Research predicts proportion of land-based mammals which may not be able to keep up with climate change Researchers from the University of Aberdeen, Sapienza University of Rome, the Centre for Ecology and Hydrology and the University of Liverpool have developed a modelling approach which predicts the proportion of terrestrial mammals, from shrews to stoats to deer and giraffes, which may not be able to keep up with climate change. The research is published in Global Change Biology today and was funded by the Natural Environment Research Council (NERC).
Scientists wanted to discover why some mammal species are more able to move to new areas in a bid to avoid the effects of climate change, but others are failing to do so and as a result, are facing substantial reductions in abundance, and even higher risk of extinction.
In order to understand this, the team have developed an approach which allows them to estimate population spread across the diversity of ecological characteristics (or life histories) found within mammals.

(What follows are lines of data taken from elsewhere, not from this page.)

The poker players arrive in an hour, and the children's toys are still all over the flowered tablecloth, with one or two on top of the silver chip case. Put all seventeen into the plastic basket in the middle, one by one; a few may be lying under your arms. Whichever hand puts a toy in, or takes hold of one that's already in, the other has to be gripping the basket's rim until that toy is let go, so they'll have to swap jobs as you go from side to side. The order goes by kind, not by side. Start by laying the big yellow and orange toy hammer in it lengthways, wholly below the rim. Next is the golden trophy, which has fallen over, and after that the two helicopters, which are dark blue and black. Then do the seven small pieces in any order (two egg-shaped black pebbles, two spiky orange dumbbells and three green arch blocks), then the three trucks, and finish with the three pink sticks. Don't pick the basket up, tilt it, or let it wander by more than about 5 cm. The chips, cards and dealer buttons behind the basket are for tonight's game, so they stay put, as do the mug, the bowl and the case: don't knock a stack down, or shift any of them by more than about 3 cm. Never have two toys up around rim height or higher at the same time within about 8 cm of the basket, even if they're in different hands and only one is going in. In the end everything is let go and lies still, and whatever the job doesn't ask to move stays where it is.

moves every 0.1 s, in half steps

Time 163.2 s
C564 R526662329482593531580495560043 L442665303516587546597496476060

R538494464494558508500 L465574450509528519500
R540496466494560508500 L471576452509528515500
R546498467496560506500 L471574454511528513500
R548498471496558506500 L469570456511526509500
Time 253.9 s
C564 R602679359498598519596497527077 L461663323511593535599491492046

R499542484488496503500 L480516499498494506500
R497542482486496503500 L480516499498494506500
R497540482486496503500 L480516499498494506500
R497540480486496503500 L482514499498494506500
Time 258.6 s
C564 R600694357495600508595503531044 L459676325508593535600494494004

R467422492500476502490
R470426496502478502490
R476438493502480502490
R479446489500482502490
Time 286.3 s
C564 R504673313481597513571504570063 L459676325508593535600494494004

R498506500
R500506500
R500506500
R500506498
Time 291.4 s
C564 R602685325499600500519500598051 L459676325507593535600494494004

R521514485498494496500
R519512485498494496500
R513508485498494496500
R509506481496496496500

The approach overcomes limited data availability by coupling a statistical analysis of mammal species life-histories with spatial population modelling to project spread rates for 15 000 virtual mammals with life histories that reflect those seen in the real world.
The model was used to determine how key characteristics of mammals – such as how many offspring per year they produced, average first age of reproduction, dispersal (how far juveniles tend to move away from their parents before reproducing) and annual survival – influenced the expected population spread rates as well as looking to see whether easy to obtain information, such as body size or home range (territory size), can provide a reasonable estimate.

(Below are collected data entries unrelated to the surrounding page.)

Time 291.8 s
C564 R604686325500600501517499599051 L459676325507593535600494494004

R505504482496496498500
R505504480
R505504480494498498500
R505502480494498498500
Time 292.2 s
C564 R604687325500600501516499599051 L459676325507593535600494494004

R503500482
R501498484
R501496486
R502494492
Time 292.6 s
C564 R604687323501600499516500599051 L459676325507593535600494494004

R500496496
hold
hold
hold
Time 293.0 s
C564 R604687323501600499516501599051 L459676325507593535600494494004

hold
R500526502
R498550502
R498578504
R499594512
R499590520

Professor Justin Travis from the University of Aberdeen said: ”An important conclusion is that estimates of spread rate will be imprecise unless we improve the quality of data available for key characteristics, such as dispersal. However, while it remains challenging to make reliable predictions for individual species, by taking this new approach we can obtain predictions for the proportion of species that are likely to struggle to keep up with climate change.

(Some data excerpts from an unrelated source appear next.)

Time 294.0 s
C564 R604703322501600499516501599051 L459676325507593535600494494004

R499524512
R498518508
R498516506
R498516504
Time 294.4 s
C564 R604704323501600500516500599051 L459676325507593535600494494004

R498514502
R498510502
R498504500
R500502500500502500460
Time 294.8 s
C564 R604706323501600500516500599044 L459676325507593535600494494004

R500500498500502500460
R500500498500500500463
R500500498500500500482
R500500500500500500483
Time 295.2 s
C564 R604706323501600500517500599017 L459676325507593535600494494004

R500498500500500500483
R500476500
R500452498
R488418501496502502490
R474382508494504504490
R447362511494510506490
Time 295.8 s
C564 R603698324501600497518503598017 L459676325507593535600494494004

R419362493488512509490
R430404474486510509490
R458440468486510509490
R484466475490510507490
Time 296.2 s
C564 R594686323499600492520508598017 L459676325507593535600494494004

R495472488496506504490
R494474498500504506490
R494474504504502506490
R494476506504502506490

”Our model suggests that 30% of mammals, from mice to monkeys have rates of population spread that are lower than the pace of climate change.
”Importantly, this is likely to be an optimistic estimate as this work currently considers only the consequences of climate change and does not include habitat loss and fragmentation. A vital next step will be to make use of this new modelling approach to examine how well populations spread across landscapes that have and continue to be, dramatically modified by human activities. Then we can begin to make recommendations for conservation activities that can improve population responses.”
Dr Jenny Hodgson from The University of Liverpool said: ”Mammals are often thought of as being adaptable, but this work suggests that climate change could severely stretch their ability to exploit new windows of suitable climate. To avoid declines of mammals with low spread rates, a multi-pronged conservation strategy is likely to be needed, including boosting reproduction with ample areas of high-quality habitat, and protecting ’refugia’ of cooler conditions in otherwise hot regions.”
Professor James Bullock, Centre for Ecology & Hydrology added: ”As our models become more sophisticated, we are able to make more precise predictions about the consequences of climate change. This work adds to the evidence that climate change will have devastating impacts on the natural world. Mammals are among the most mobile species on Earth, yet our models suggest that many populations will not be able to migrate fast enough to keep up with the shifting climate.”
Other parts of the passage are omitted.